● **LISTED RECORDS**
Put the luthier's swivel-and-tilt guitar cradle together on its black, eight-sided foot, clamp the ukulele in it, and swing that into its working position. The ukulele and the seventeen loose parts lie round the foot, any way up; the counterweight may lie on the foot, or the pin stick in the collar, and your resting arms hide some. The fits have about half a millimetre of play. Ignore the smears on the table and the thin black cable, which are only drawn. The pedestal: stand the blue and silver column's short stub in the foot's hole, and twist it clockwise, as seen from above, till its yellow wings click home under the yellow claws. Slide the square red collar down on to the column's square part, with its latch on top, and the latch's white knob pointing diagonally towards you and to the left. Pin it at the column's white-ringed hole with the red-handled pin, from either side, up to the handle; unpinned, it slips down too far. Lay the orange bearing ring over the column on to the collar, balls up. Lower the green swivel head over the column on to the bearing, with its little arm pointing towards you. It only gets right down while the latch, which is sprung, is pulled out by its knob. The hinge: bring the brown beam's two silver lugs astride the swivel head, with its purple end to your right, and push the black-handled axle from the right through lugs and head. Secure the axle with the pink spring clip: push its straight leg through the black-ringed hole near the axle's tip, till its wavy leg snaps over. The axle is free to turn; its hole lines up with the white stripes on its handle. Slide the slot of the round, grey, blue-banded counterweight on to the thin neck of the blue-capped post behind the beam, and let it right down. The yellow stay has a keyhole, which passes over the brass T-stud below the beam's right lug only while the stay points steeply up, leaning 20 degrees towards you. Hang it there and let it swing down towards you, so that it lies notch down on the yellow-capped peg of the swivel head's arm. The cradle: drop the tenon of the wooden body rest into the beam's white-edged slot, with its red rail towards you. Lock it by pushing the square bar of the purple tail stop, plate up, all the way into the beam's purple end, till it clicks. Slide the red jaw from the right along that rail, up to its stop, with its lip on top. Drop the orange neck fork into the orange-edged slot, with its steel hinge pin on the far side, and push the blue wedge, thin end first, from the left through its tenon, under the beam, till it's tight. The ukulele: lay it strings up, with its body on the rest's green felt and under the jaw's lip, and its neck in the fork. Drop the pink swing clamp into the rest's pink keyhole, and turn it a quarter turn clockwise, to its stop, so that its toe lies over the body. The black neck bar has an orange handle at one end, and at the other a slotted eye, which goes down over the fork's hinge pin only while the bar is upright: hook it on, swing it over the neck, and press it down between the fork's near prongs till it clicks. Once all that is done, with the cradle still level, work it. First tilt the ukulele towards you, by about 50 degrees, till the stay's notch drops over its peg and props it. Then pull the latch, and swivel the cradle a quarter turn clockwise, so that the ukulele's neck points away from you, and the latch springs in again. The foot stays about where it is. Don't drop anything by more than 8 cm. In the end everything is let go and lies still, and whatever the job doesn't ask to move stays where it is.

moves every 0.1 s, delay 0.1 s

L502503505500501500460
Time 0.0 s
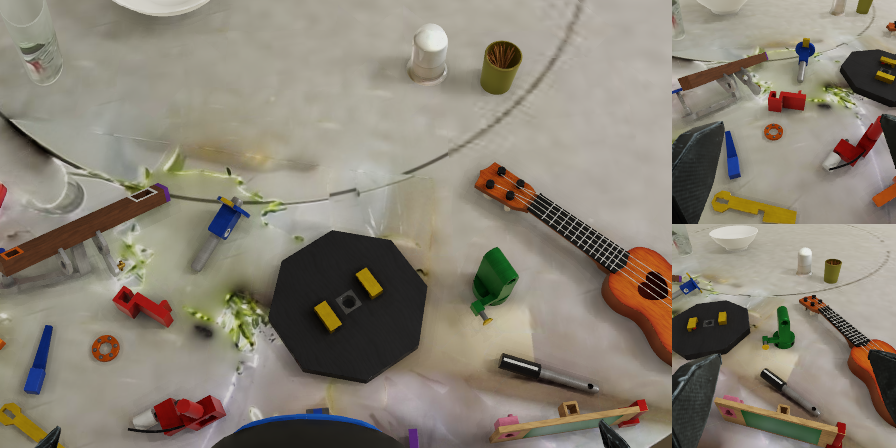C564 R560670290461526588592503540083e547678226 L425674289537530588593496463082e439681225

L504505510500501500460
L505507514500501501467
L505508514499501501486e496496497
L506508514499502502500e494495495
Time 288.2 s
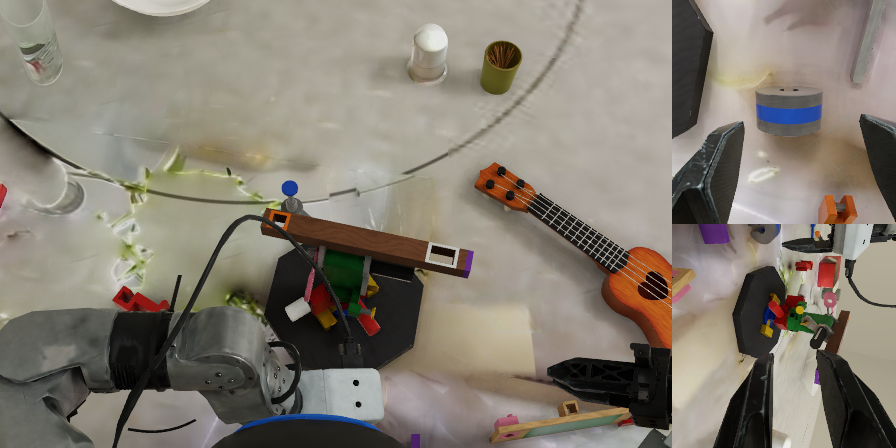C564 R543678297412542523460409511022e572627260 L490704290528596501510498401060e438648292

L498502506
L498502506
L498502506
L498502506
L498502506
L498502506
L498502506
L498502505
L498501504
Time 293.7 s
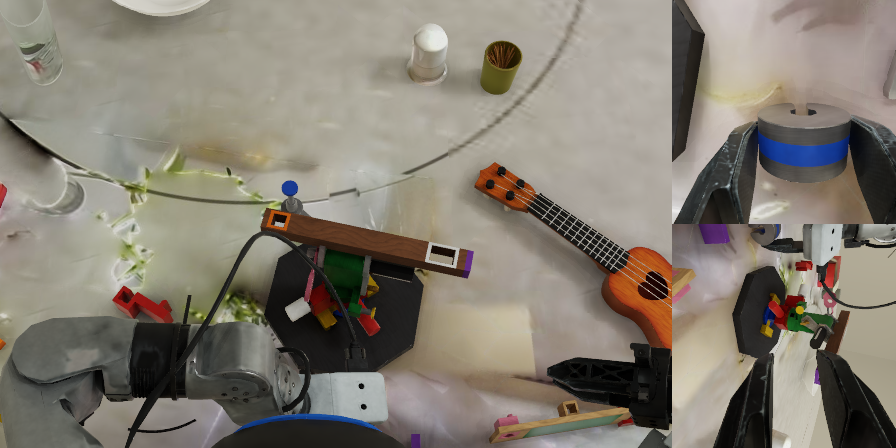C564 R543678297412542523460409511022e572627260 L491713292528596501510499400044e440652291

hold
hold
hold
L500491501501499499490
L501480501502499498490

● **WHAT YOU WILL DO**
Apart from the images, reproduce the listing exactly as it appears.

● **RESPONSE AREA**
Put the luthier's swivel-and-tilt guitar cradle together on its black, eight-sided foot, clamp the ukulele in it, and swing that into its working position. The ukulele and the seventeen loose parts lie round the foot, any way up; the counterweight may lie on the foot, or the pin stick in the collar, and your resting arms hide some. The fits have about half a millimetre of play. Ignore the smears on the table and the thin black cable, which are only drawn. The pedestal: stand the blue and silver column's short stub in the foot's hole, and twist it clockwise, as seen from above, till its yellow wings click home under the yellow claws. Slide the square red collar down on to the column's square part, with its latch on top, and the latch's white knob pointing diagonally towards you and to the left. Pin it at the column's white-ringed hole with the red-handled pin, from either side, up to the handle; unpinned, it slips down too far. Lay the orange bearing ring over the column on to the collar, balls up. Lower the green swivel head over the column on to the bearing, with its little arm pointing towards you. It only gets right down while the latch, which is sprung, is pulled out by its knob. The hinge: bring the brown beam's two silver lugs astride the swivel head, with its purple end to your right, and push the black-handled axle from the right through lugs and head. Secure the axle with the pink spring clip: push its straight leg through the black-ringed hole near the axle's tip, till its wavy leg snaps over. The axle is free to turn; its hole lines up with the white stripes on its handle. Slide the slot of the round, grey, blue-banded counterweight on to the thin neck of the blue-capped post behind the beam, and let it right down. The yellow stay has a keyhole, which passes over the brass T-stud below the beam's right lug only while the stay points steeply up, leaning 20 degrees towards you. Hang it there and let it swing down towards you, so that it lies notch down on the yellow-capped peg of the swivel head's arm. The cradle: drop the tenon of the wooden body rest into the beam's white-edged slot, with its red rail towards you. Lock it by pushing the square bar of the purple tail stop, plate up, all the way into the beam's purple end, till it clicks. Slide the red jaw from the right along that rail, up to its stop, with its lip on top. Drop the orange neck fork into the orange-edged slot, with its steel hinge pin on the far side, and push the blue wedge, thin end first, from the left through its tenon, under the beam, till it's tight. The ukulele: lay it strings up, with its body on the rest's green felt and under the jaw's lip, and its neck in the fork. Drop the pink swing clamp into the rest's pink keyhole, and turn it a quarter turn clockwise, to its stop, so that its toe lies over the body. The black neck bar has an orange handle at one end, and at the other a slotted eye, which goes down over the fork's hinge pin only while the bar is upright: hook it on, swing it over the neck, and press it down between the fork's near prongs till it clicks. Once all that is done, with the cradle still level, work it. First tilt the ukulele towards you, by about 50 degrees, till the stay's notch drops over its peg and props it. Then pull the latch, and swivel the cradle a quarter turn clockwise, so that the ukulele's neck points away from you, and the latch springs in again. The foot stays about where it is. Don't drop anything by more than 8 cm. In the end everything is let go and lies still, and whatever the job doesn't ask to move stays where it is.

moves every 0.1 s, delay 0.1 s

L502503505500501500460
Time 0.0 s
C564 R560670290461526588592503540083e547678226 L425674289537530588593496463082e439681225

L504505510500501500460
L505507514500501501467
L505508514499501501486e496496497
L506508514499502502500e494495495
Time 288.2 s
C564 R543678297412542523460409511022e572627260 L490704290528596501510498401060e438648292

L498502506
L498502506
L498502506
L498502506
L498502506
L498502506
L498502506
L498502505
L498501504
Time 293.7 s
C564 R543678297412542523460409511022e572627260 L491713292528596501510499400044e440652291

hold
hold
hold
L500491501501499499490
L501480501502499498490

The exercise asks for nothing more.